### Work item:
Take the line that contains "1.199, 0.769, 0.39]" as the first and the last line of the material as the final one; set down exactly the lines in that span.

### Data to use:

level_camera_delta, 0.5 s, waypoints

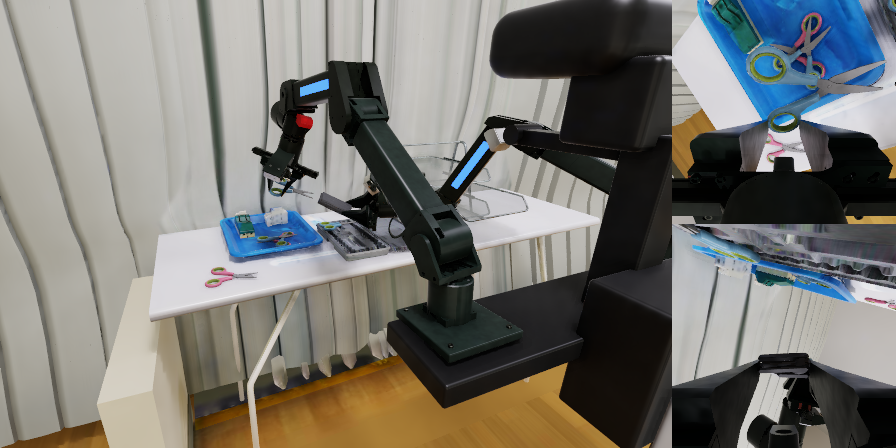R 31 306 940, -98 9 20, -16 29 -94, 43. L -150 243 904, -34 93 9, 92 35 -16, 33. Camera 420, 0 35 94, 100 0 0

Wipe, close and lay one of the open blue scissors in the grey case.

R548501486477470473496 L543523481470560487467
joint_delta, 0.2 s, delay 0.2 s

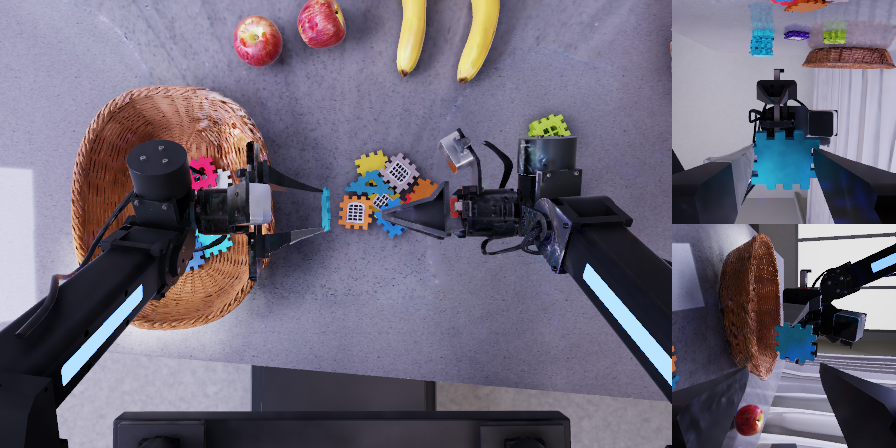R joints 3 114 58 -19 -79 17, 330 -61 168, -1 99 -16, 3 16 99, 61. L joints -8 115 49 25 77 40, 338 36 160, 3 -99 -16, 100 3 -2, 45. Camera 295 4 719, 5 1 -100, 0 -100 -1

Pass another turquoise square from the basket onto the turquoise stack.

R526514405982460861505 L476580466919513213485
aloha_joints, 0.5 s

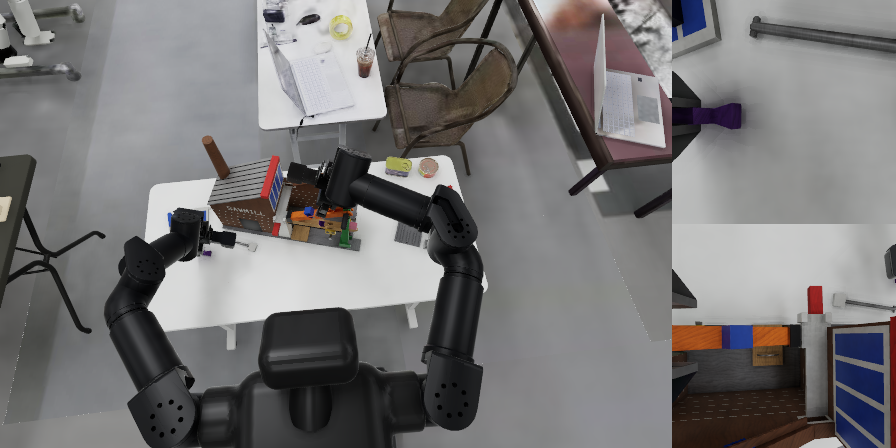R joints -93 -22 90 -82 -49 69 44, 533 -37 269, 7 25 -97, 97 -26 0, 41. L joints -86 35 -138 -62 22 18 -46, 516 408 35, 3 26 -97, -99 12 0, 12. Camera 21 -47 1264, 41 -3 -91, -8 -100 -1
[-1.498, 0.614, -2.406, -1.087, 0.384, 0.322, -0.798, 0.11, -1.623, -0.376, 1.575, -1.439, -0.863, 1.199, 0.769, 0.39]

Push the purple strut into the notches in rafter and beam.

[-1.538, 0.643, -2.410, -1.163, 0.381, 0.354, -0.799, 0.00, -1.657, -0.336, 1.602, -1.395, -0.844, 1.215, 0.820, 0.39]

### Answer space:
[-1.498, 0.614, -2.406, -1.087, 0.384, 0.322, -0.798, 0.11, -1.623, -0.376, 1.575, -1.439, -0.863, 1.199, 0.769, 0.39]

Push the purple strut into the notches in rafter and beam.

[-1.538, 0.643, -2.410, -1.163, 0.381, 0.354, -0.799, 0.00, -1.657, -0.336, 1.602, -1.395, -0.844, 1.215, 0.820, 0.39]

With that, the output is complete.